Law School alumna Dawn LaRochelle left her law practice to become a caterer and restaurateur.

Too many cooks  in the kitchen? Not for LaRochelle and her staff, who are preparing citrus-marinated grilled mojo chicken with apple-raisin chutney for a wedding banquet.
LaRochelle provides a feast for the eyes, as well.

Last summer, Dawn LaRochelle, J.D. ’96, catered a 250-guest Jewish wedding in the Berkshires of western Massachusetts. The bride, the daughter of a Reform rabbi, was a vegetarian and many of the groom’s ultra-Orthodox family kept strictly kosher. “When the bride said she wanted an all-dairy wedding, my heart sank,” says LaRochelle, owner of Bete’ Avon!, the only kosher caterer in the region. “Most seriously observant Jews don’t consider it a celebration unless there is some sort of meat.”

LaRochelle, who is Jewish and keeps “nominally kosher” at home, founded Bete’ Avon! (Hebrew for bon appetit; http://beteavonkoshercatering.com) in 2007 to serve a niche market: a substantial local Jewish population, including summering New Yorkers, that wants to keep kosher despite the lack of Orthodox stores, restaurants, or synagogues nearby. (She also runs the nonkosher Apogee Catering and Perigee, a restaurant in South Lee.)

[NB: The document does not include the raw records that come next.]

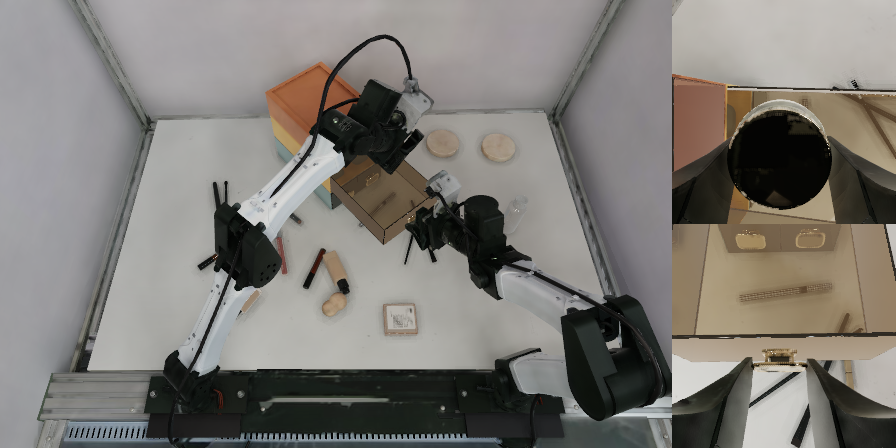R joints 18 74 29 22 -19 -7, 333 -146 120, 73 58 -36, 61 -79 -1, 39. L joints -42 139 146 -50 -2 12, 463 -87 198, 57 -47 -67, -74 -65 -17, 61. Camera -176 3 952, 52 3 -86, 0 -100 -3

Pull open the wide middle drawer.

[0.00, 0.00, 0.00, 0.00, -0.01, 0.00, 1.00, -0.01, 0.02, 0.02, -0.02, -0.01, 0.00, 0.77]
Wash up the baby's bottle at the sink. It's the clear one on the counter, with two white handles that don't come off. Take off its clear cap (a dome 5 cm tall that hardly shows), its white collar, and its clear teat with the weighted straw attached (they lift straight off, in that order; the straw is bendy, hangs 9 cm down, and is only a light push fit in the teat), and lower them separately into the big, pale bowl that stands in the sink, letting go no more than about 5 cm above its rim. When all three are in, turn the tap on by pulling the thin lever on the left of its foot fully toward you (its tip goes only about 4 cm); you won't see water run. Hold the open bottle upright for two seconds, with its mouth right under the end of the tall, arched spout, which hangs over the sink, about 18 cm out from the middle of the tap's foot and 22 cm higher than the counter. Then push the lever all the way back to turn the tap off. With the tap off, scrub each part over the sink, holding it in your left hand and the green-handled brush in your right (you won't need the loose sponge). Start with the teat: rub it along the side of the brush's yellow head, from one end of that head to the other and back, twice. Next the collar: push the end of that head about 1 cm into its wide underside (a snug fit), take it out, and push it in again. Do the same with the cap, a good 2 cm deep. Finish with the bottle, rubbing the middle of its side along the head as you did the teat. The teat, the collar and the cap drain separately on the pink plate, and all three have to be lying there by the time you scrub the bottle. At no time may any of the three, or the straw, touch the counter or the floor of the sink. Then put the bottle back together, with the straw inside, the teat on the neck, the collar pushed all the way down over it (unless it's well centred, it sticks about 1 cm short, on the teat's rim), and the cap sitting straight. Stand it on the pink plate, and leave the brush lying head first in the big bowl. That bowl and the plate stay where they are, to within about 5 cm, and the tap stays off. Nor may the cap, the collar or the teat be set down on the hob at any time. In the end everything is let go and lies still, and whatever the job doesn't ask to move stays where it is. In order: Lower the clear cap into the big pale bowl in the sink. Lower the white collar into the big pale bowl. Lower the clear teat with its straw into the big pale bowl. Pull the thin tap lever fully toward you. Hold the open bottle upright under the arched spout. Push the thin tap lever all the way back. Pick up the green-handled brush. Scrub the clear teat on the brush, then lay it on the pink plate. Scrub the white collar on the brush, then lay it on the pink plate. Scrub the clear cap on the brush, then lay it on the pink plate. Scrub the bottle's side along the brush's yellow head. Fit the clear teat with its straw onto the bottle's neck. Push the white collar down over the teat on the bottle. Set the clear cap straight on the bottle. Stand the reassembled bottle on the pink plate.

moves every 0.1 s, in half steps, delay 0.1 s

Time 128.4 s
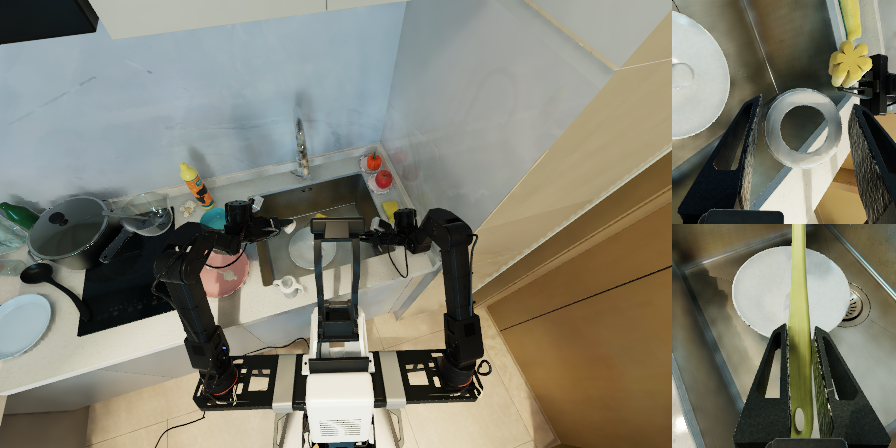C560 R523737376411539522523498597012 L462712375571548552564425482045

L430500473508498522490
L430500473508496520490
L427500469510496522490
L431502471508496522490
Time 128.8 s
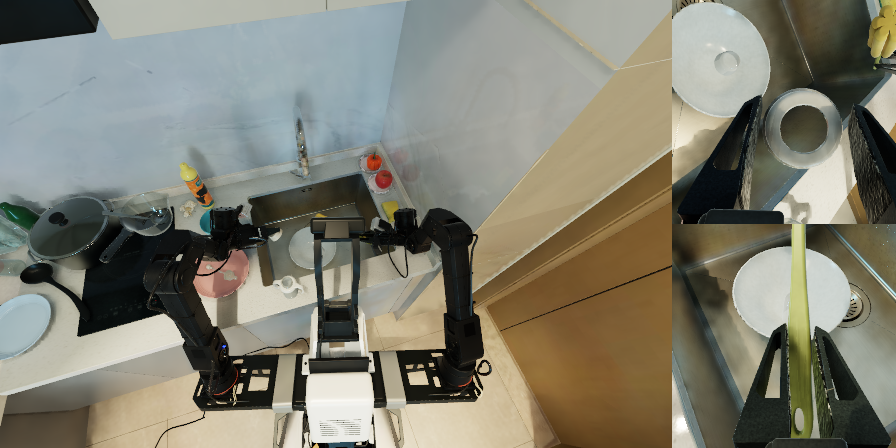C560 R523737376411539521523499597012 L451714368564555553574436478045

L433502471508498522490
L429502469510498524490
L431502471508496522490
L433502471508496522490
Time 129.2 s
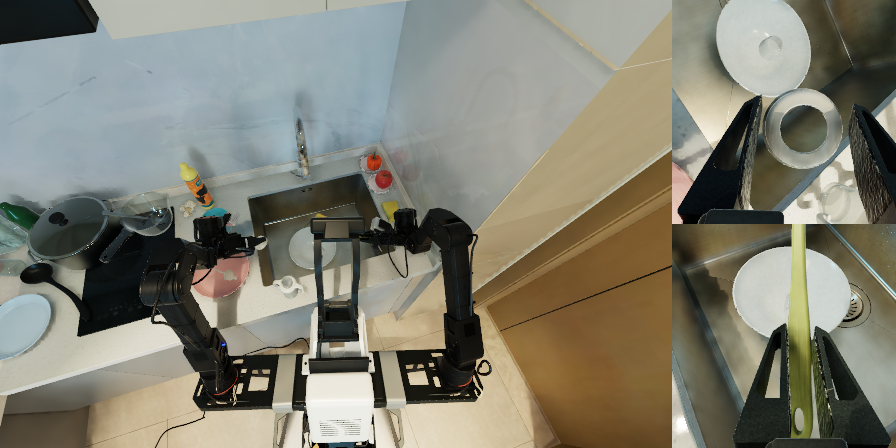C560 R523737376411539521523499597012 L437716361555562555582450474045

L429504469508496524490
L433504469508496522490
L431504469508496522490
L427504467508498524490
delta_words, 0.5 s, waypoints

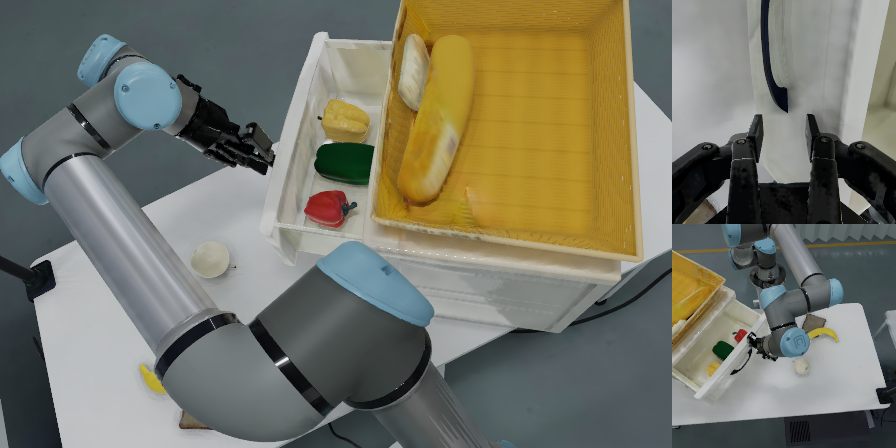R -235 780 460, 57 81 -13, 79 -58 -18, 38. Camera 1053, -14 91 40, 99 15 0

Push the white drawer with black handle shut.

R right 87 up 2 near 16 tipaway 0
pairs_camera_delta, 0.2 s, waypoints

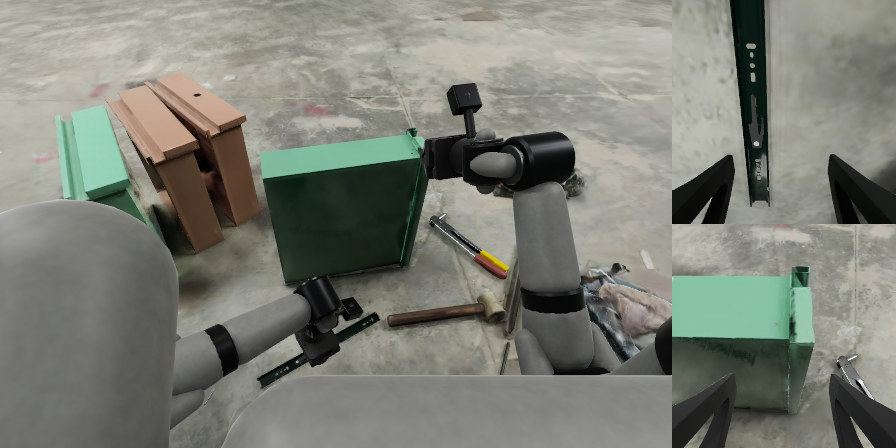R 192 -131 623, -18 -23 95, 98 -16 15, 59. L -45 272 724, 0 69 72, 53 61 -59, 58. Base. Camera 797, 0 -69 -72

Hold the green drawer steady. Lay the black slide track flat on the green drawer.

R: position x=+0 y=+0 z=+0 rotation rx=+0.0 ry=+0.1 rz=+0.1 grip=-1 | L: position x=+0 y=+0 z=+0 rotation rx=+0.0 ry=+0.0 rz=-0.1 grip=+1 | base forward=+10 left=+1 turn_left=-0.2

After five fairly uninspiring years practicing law in Manhattan, she and her husband, Dennis LaRochelle, J.D. ’96, moved to the Berkshires right after 9/11. When the kosher-catering idea hit, she was 36, had three little boys, and had never cooked professionally. She had been her family’s chef growing up, however, and wined and dined classmates in Cambridge, co-founding the Harvard Law School Food and Wine Society. “Despite a lack of knife skills,” she says, “I can make anything taste and look fantastic.”

Annual sales of kosher food in the United States are about $14 billion; most of the consumers are not Jewish, but Muslims, Seventh-day Adventists, vegetarians, those with lactose or gluten intolerance, and health-conscious people who believe kosher food is of higher quality because it is more heavily vetted. Beyond the familiar rules--“No pork or shellfish,” “No meat and dairy served together”--kashrut laws can be complicated, and not just in reference to what parts of which animals to eat, who does the butchering, and when and how. Grape products made by non-Jews are prohibited, for example, including baking powders that contain cream of tartar, a by-product of winemaking. “But any cuisine in the world can be prepared under kosher law,” LaRochelle avers, and with the right ingredients.

Last summer’s client eventually decided that every dairy item at the wedding had to pass an even stricter measure of kashrut--cholov Yisroel--followed by about 1 percent of Jews. “It means that at certain parts of the processing of the dairy products, only an observant Jew was involved,” says LaRochelle. “The products are very hard to find and very expensive--and the bride wanted a lot of different cheeses.” So LaRochelle drove for hours through traffic and summer heat to the Orthodox Jewish community of Crown Heights, Brooklyn, to the only qualified store whose cheese met her own standards for taste. She also had to acquire new wedding china, “because people who keep cholov refuse to eat off kosher china that is not also cholov.

At 5 a.m. on the wedding day, the mashigiah, who certifies that Bete’ Avon!’s events are kosher, had to “kashify” the large outdoor kitchens with industrial-strength blowtorches because the site’s generators had been down Friday and he could not work on Shabbat. (Typically, this entails running ovens at top heat for an hour, shutting them off, and leaving them closed all night.) In the end, the feast—including lemon truffle lollipops, zucchini ribbon rolls, pomegranate-honey glazed salmon, and summer vegetable and feta turnoverswas enjoyed by all. Clients “won’t get borscht, chicken soup, or gefilte fish from me, although I love these foods and do them very well,” LaRochelle declares. “They’ll get Delmonico steaks with roasted fresh figs and sherry parsley sauce--and they won’t even notice it’s all kosher!”